Control of the end

This story as well as the VIDEO is very compelling. How much control should one be given regarding ending the end of her/his life? What considerations are most important?


4 responses to “Control of the end”

  1. Well this was pretty sad. I don’t know how she sat through this video without crying, I can just imagine myself crying every second knowing that I had six months to live due to cancer (not that crying would help). I admire the fact that instead of going into a depression she took the last few months of her life to spend time with the ones she love doing what she loves to do.
    In regards to having control of her death in the end, I think she should have the right to chose when the end should be rather than having to suffer through an excruciating death brought on by the cancer. I definitely think that all the states should have this since none of them have a cure to the illness that she possessed. I think it is immoral to force someone into living through pain and suffering to know they are still going to die in the end because of it.

  2. Ashley Hopkins says:

    This was a very touching video to watch. I think it is very sad how some people know they are going to die in just a matter of months. I could see myself crying through this whole video making. This lady is a very strong person. They say that good people die young and she is known as a very bright person who loves to travel. I found it really sad how her and her husband were trying to make a family and she found out she had brain cancer. Not everyone wants kids, but for people who do want kids, this would be very heartbreaking! I think a person should choose how they want to die and where they want to die. It really surprised me that only five states in the United States allow terminally ill patients the right to die with dignity.

  3. Chelsea Bredeson says:

    This video hits close to home. Anybody who has to watch a family member go through the turmoil of cancer is a very heartbreaking situation and knowing that you can’t do anything is agonizing.
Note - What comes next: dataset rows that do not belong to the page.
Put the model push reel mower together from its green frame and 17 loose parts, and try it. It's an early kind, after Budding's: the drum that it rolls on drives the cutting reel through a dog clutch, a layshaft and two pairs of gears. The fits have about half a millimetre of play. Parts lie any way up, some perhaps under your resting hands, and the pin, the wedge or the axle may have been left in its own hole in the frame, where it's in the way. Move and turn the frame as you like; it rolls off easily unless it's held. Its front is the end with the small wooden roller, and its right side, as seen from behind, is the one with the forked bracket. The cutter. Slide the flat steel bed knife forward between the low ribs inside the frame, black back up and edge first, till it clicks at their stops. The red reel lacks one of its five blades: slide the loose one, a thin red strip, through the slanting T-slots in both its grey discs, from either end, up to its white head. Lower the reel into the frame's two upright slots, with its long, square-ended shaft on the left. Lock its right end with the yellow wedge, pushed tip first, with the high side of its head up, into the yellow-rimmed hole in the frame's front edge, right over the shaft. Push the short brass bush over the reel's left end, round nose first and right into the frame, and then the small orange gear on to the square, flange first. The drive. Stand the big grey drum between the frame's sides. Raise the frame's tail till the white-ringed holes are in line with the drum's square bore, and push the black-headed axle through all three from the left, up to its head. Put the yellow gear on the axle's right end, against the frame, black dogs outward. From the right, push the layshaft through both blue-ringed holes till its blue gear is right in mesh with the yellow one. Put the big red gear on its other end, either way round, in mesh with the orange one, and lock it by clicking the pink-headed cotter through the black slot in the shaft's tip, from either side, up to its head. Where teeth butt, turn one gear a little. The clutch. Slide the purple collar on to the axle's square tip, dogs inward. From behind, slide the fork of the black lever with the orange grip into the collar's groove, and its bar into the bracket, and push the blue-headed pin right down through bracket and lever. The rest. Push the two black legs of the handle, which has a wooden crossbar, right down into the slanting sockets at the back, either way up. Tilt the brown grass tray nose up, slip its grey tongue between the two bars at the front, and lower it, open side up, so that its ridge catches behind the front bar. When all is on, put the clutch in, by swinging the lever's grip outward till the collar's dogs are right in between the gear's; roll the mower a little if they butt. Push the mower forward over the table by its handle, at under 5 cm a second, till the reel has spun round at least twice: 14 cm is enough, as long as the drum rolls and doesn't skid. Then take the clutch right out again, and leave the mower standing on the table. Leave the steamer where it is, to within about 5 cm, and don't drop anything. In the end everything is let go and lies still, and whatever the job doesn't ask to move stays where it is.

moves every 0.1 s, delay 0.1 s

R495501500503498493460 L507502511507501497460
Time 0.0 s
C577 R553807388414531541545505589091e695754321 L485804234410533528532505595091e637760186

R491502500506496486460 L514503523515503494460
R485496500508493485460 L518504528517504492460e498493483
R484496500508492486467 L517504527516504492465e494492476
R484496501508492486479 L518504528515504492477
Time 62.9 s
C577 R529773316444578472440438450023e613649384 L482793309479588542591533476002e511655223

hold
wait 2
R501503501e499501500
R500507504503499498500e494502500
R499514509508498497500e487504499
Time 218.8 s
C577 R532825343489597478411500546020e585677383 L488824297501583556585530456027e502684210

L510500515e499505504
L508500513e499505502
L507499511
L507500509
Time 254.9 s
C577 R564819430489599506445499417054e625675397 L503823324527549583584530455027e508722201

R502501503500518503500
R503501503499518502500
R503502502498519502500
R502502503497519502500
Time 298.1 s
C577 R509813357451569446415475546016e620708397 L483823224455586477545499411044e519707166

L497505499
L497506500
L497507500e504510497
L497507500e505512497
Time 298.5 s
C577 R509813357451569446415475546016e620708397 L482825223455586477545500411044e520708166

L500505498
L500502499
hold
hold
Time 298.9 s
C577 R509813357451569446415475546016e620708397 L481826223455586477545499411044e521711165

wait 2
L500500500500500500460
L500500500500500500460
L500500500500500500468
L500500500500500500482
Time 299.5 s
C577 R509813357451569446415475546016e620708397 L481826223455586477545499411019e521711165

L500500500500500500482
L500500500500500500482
I think what this woman did is outstandingly brave. Obviously nobody wants to willingly end their life, but in her case, she knew how long she had to live. She knew things were progressing in the wrong direction. I don’t think her wanting to end her own life is immoral at all. Why make people suffer longer than they should have to? That seems immoral.

  4. Pete Glowinski says:

    How much control should one be given? That’s a strange question and I hope it was a slip or typo. It implies we are ultimately not in control of ourselves; that we do not possess free will. This lady’s story was pretty sad I guess, but I found myself thinking about how fortunate she is to be in a position that affords all those bucket list experiences, in comparison to most other people in similar situations. I also thought about how strange it must be to know when you’re going to die at such a young age, but it really isn’t a strange concept considering every troop we send into combat must have a will prepared prior to deploying. Although not as absolute as a life ending cancer diagnosis, death is no less real and the same considerations must be made. Having gone through that, I don’t think I have a lot of empathy for this woman.
    I think it’s great that she can decide for herself when she’s had enough. She gets to go out on her own terms, and everybody gets to say their goodbyes. win,win.